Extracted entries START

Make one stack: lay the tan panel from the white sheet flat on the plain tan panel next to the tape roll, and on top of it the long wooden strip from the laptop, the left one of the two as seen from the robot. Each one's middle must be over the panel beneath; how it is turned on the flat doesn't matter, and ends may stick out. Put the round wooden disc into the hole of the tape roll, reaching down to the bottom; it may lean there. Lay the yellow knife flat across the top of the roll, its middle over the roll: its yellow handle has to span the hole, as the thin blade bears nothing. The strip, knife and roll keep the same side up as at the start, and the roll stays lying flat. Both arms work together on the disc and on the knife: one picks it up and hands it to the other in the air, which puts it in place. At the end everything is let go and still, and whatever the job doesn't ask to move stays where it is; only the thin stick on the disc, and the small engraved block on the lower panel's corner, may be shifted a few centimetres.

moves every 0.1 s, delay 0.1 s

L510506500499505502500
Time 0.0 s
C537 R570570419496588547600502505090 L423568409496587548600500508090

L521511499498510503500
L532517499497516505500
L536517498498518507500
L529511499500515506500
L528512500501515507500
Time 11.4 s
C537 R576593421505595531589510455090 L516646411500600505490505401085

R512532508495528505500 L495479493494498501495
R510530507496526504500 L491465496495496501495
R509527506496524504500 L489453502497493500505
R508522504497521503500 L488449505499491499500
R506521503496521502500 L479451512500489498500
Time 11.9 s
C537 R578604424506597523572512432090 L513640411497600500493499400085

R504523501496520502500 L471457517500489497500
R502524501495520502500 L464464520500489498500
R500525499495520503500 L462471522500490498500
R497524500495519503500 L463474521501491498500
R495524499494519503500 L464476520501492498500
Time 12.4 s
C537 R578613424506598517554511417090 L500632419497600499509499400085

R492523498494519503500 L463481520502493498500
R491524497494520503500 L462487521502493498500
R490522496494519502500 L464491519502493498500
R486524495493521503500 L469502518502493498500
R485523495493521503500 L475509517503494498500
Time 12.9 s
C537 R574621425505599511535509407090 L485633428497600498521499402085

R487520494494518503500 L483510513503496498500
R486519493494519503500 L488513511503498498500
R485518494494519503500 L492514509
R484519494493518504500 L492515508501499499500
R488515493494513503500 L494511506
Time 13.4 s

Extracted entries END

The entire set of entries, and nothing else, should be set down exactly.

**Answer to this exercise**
Make one stack: lay the tan panel from the white sheet flat on the plain tan panel next to the tape roll, and on top of it the long wooden strip from the laptop, the left one of the two as seen from the robot. Each one's middle must be over the panel beneath; how it is turned on the flat doesn't matter, and ends may stick out. Put the round wooden disc into the hole of the tape roll, reaching down to the bottom; it may lean there. Lay the yellow knife flat across the top of the roll, its middle over the roll: its yellow handle has to span the hole, as the thin blade bears nothing. The strip, knife and roll keep the same side up as at the start, and the roll stays lying flat. Both arms work together on the disc and on the knife: one picks it up and hands it to the other in the air, which puts it in place. At the end everything is let go and still, and whatever the job doesn't ask to move stays where it is; only the thin stick on the disc, and the small engraved block on the lower panel's corner, may be shifted a few centimetres.

moves every 0.1 s, delay 0.1 s

L510506500499505502500
Time 0.0 s
C537 R570570419496588547600502505090 L423568409496587548600500508090

L521511499498510503500
L532517499497516505500
L536517498498518507500
L529511499500515506500
L528512500501515507500
Time 11.4 s
C537 R576593421505595531589510455090 L516646411500600505490505401085

R512532508495528505500 L495479493494498501495
R510530507496526504500 L491465496495496501495
R509527506496524504500 L489453502497493500505
R508522504497521503500 L488449505499491499500
R506521503496521502500 L479451512500489498500
Time 11.9 s
C537 R578604424506597523572512432090 L513640411497600500493499400085

R504523501496520502500 L471457517500489497500
R502524501495520502500 L464464520500489498500
R500525499495520503500 L462471522500490498500
R497524500495519503500 L463474521501491498500
R495524499494519503500 L464476520501492498500
Time 12.4 s
C537 R578613424506598517554511417090 L500632419497600499509499400085

R492523498494519503500 L463481520502493498500
R491524497494520503500 L462487521502493498500
R490522496494519502500 L464491519502493498500
R486524495493521503500 L469502518502493498500
R485523495493521503500 L475509517503494498500
Time 12.9 s
C537 R574621425505599511535509407090 L485633428497600498521499402085

R487520494494518503500 L483510513503496498500
R486519493494519503500 L488513511503498498500
R485518494494519503500 L492514509
R484519494493518504500 L492515508501499499500
R488515493494513503500 L494511506
Time 13.4 s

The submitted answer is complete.